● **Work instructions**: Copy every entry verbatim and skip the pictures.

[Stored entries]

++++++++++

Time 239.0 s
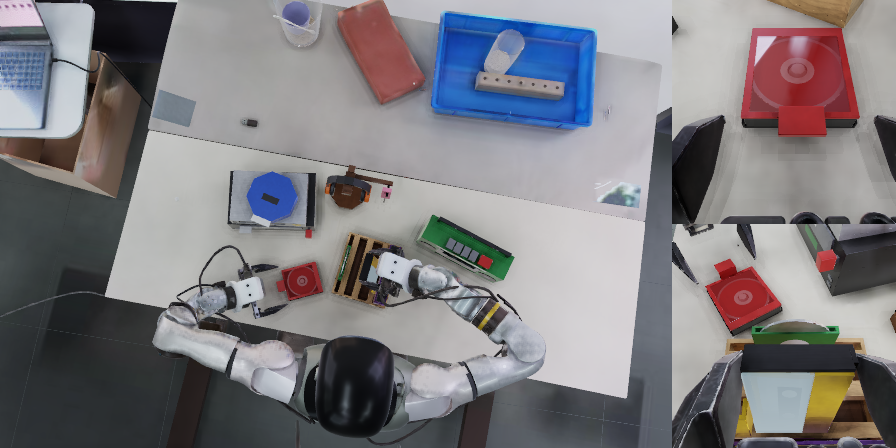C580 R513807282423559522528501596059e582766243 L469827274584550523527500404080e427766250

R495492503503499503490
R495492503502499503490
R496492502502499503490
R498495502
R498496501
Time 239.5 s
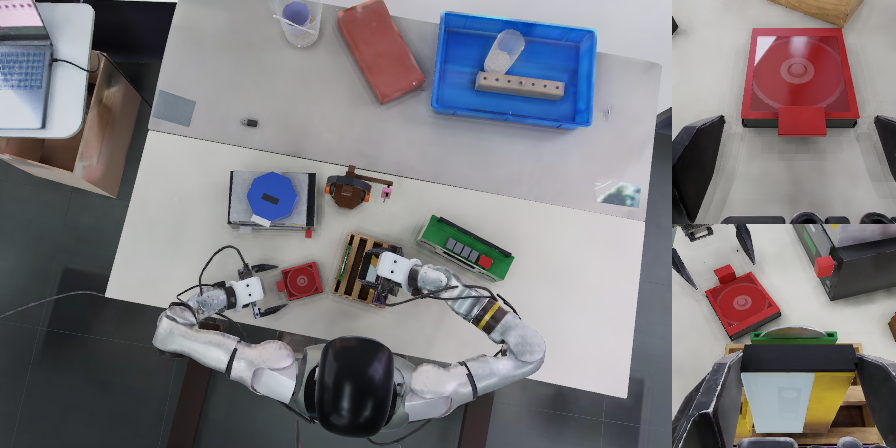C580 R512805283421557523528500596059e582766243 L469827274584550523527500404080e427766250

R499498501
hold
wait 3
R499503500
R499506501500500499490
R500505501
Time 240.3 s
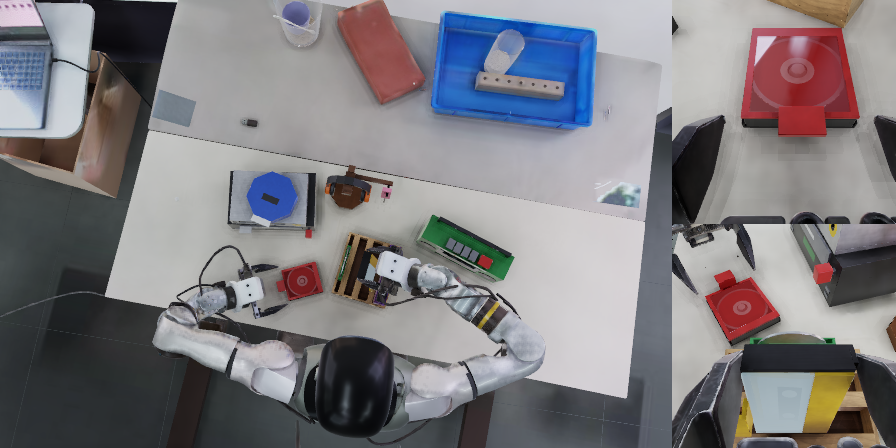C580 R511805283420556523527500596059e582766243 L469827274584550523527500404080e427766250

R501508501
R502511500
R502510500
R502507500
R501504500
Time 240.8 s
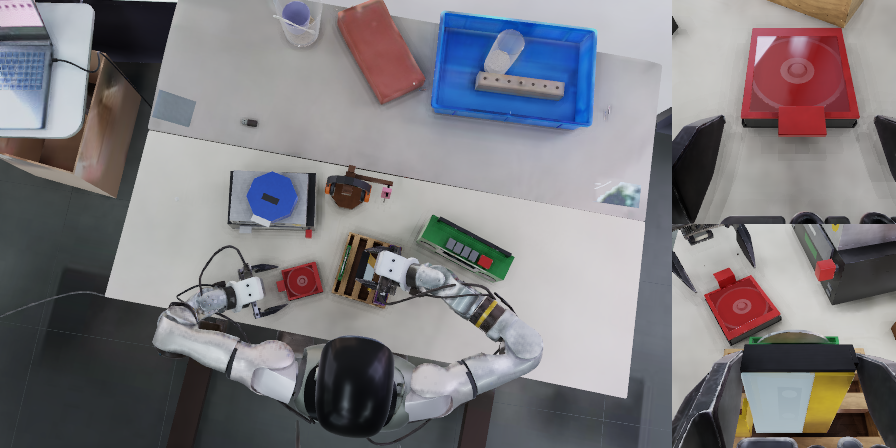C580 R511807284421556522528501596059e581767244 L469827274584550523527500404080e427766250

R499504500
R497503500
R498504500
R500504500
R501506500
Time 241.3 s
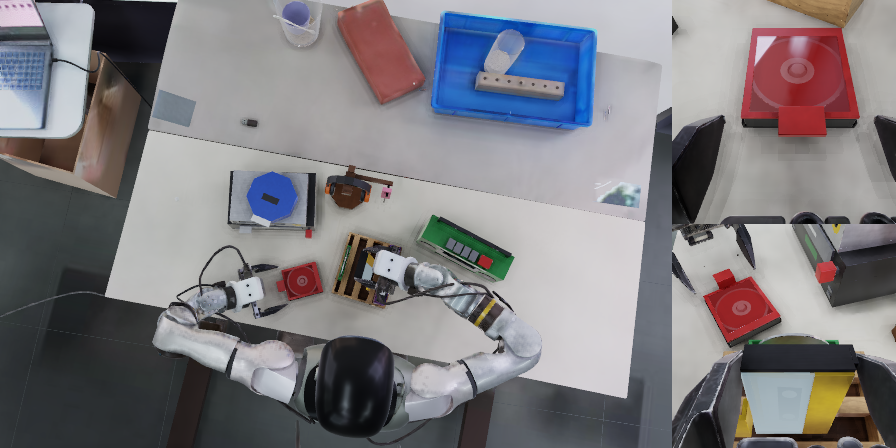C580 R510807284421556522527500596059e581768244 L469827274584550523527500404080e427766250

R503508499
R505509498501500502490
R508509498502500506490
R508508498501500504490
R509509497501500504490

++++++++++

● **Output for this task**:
Time 239.0 s
C580 R513807282423559522528501596059e582766243 L469827274584550523527500404080e427766250

R495492503503499503490
R495492503502499503490
R496492502502499503490
R498495502
R498496501
Time 239.5 s
C580 R512805283421557523528500596059e582766243 L469827274584550523527500404080e427766250

R499498501
hold
wait 3
R499503500
R499506501500500499490
R500505501
Time 240.3 s
C580 R511805283420556523527500596059e582766243 L469827274584550523527500404080e427766250

R501508501
R502511500
R502510500
R502507500
R501504500
Time 240.8 s
C580 R511807284421556522528501596059e581767244 L469827274584550523527500404080e427766250

R499504500
R497503500
R498504500
R500504500
R501506500
Time 241.3 s
C580 R510807284421556522527500596059e581768244 L469827274584550523527500404080e427766250

R503508499
R505509498501500502490
R508509498502500506490
R508508498501500504490
R509509497501500504490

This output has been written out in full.